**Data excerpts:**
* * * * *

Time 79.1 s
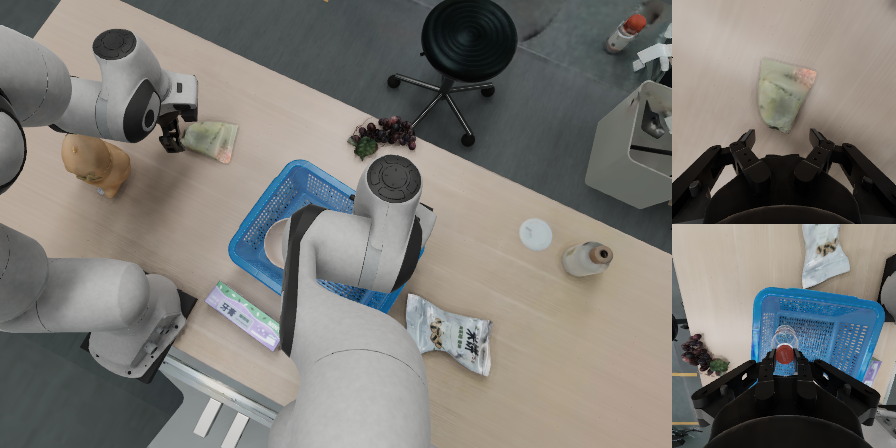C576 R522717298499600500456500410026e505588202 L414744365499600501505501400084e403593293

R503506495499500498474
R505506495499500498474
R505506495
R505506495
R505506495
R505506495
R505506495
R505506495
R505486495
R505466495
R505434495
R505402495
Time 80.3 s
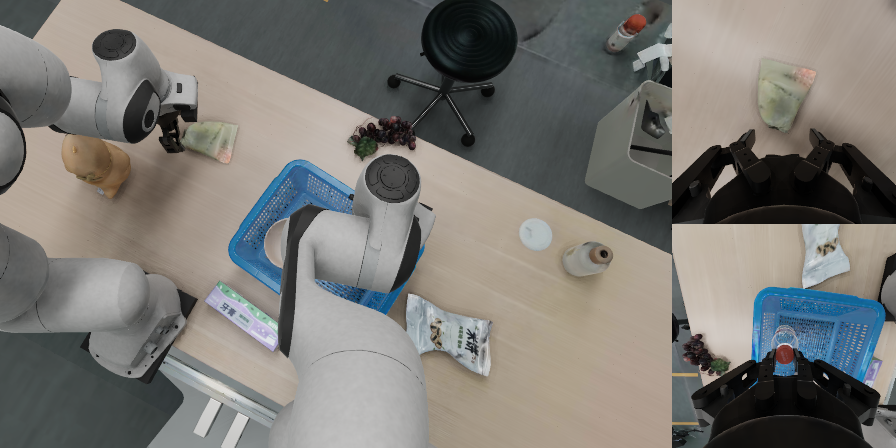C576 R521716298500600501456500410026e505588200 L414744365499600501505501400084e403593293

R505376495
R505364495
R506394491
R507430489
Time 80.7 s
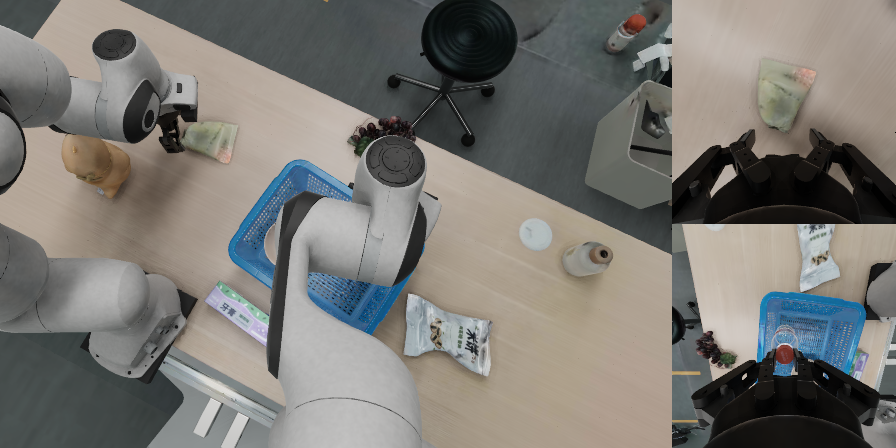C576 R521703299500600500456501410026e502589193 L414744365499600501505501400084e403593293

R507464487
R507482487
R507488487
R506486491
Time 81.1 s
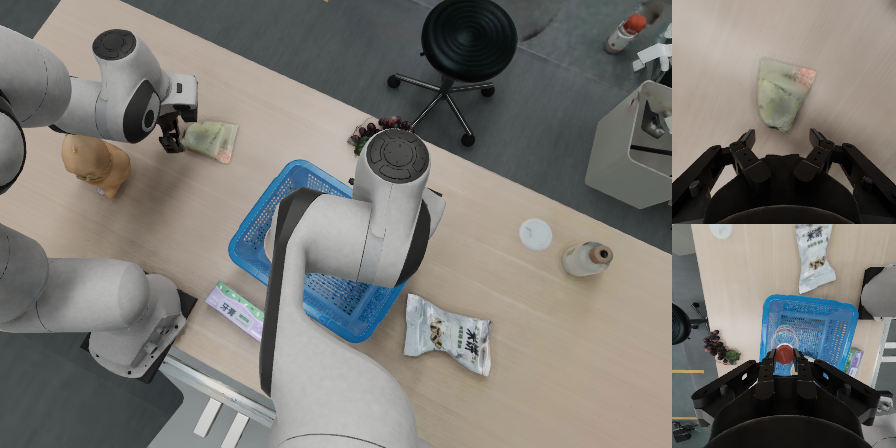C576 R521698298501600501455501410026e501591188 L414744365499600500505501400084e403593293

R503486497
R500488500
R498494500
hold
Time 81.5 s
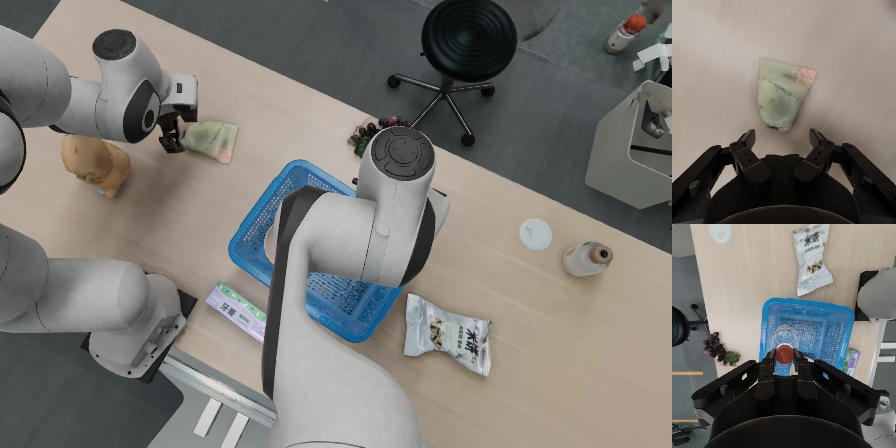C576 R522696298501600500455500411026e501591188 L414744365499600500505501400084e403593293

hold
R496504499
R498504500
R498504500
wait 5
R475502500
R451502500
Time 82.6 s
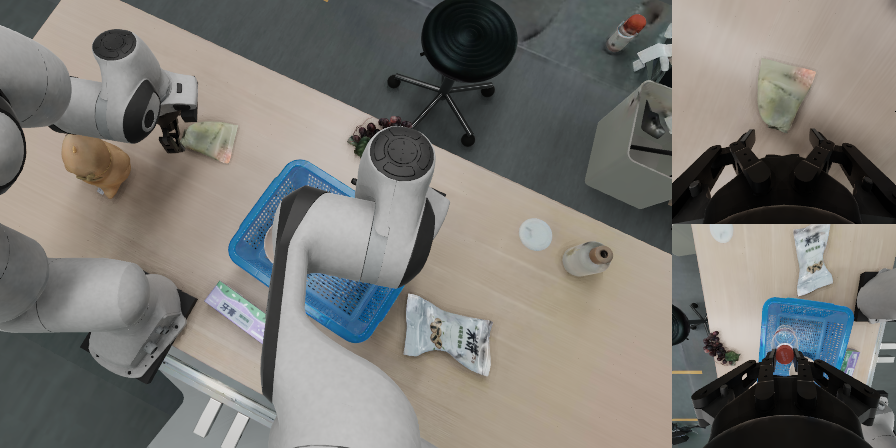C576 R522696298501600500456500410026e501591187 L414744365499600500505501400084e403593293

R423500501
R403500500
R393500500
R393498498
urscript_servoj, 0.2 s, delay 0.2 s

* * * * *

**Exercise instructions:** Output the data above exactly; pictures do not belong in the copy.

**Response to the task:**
Time 79.1 s
C576 R522717298499600500456500410026e505588202 L414744365499600501505501400084e403593293

R503506495499500498474
R505506495499500498474
R505506495
R505506495
R505506495
R505506495
R505506495
R505506495
R505486495
R505466495
R505434495
R505402495
Time 80.3 s
C576 R521716298500600501456500410026e505588200 L414744365499600501505501400084e403593293

R505376495
R505364495
R506394491
R507430489
Time 80.7 s
C576 R521703299500600500456501410026e502589193 L414744365499600501505501400084e403593293

R507464487
R507482487
R507488487
R506486491
Time 81.1 s
C576 R521698298501600501455501410026e501591188 L414744365499600500505501400084e403593293

R503486497
R500488500
R498494500
hold
Time 81.5 s
C576 R522696298501600500455500411026e501591188 L414744365499600500505501400084e403593293

hold
R496504499
R498504500
R498504500
wait 5
R475502500
R451502500
Time 82.6 s
C576 R522696298501600500456500410026e501591187 L414744365499600500505501400084e403593293

R423500501
R403500500
R393500500
R393498498
urscript_servoj, 0.2 s, delay 0.2 s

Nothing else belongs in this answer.